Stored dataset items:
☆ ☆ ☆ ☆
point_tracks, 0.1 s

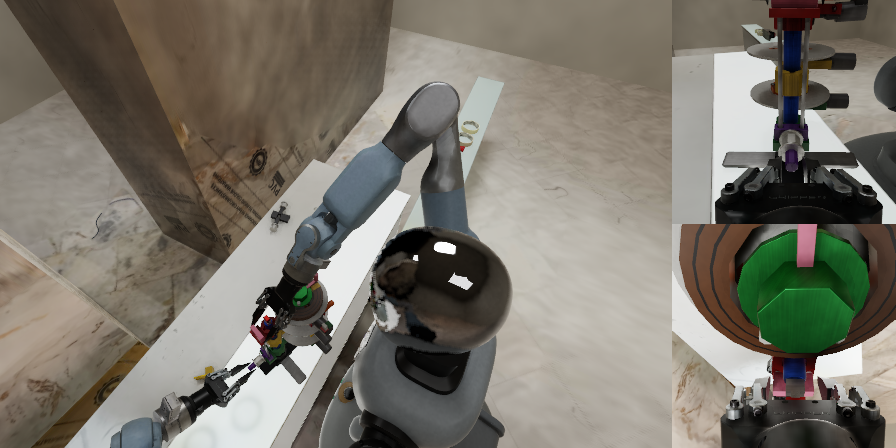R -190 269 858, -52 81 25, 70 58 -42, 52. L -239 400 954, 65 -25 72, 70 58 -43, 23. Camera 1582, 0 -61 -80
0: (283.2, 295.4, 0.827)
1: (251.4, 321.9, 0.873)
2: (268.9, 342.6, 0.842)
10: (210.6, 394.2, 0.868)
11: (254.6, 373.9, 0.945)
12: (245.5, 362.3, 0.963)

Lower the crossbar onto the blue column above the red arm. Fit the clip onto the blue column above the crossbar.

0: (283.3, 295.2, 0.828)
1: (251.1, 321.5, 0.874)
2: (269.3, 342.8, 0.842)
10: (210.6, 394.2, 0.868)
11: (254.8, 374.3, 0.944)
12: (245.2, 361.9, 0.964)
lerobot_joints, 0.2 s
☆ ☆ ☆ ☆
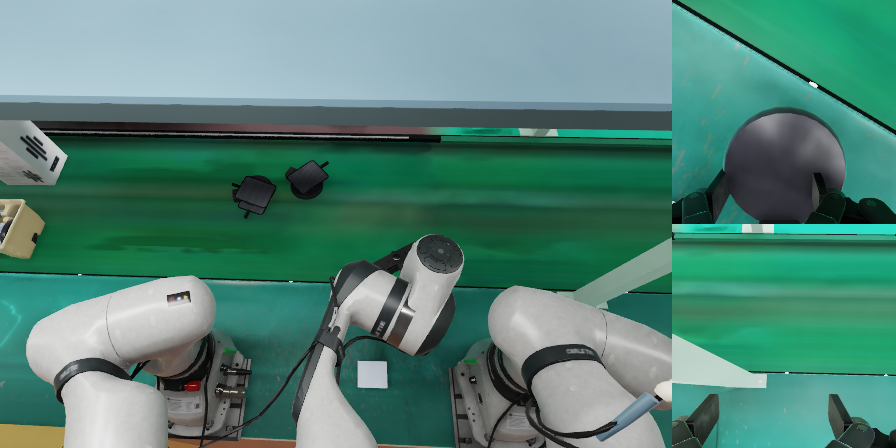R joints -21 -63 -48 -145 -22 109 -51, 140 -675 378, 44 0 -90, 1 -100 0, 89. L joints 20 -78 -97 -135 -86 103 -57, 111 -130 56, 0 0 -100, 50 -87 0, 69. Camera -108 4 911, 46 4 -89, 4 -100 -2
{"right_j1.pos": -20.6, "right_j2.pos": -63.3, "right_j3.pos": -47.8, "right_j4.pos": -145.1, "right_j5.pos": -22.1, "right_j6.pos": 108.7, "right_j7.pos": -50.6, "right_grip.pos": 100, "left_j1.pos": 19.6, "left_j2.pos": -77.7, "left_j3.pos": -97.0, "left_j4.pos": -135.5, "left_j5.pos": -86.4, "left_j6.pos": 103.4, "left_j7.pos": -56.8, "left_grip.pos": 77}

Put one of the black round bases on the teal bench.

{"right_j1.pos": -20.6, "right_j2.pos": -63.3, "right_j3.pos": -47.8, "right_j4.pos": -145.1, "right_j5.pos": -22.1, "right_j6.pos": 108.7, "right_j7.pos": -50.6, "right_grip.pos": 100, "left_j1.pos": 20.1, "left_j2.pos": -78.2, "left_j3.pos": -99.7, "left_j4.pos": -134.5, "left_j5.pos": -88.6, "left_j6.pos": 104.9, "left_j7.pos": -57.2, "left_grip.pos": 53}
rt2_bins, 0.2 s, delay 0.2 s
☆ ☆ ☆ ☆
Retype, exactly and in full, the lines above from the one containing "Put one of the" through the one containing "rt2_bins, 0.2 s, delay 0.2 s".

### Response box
Put one of the black round bases on the teal bench.

{"right_j1.pos": -20.6, "right_j2.pos": -63.3, "right_j3.pos": -47.8, "right_j4.pos": -145.1, "right_j5.pos": -22.1, "right_j6.pos": 108.7, "right_j7.pos": -50.6, "right_grip.pos": 100, "left_j1.pos": 20.1, "left_j2.pos": -78.2, "left_j3.pos": -99.7, "left_j4.pos": -134.5, "left_j5.pos": -88.6, "left_j6.pos": 104.9, "left_j7.pos": -57.2, "left_grip.pos": 53}
rt2_bins, 0.2 s, delay 0.2 s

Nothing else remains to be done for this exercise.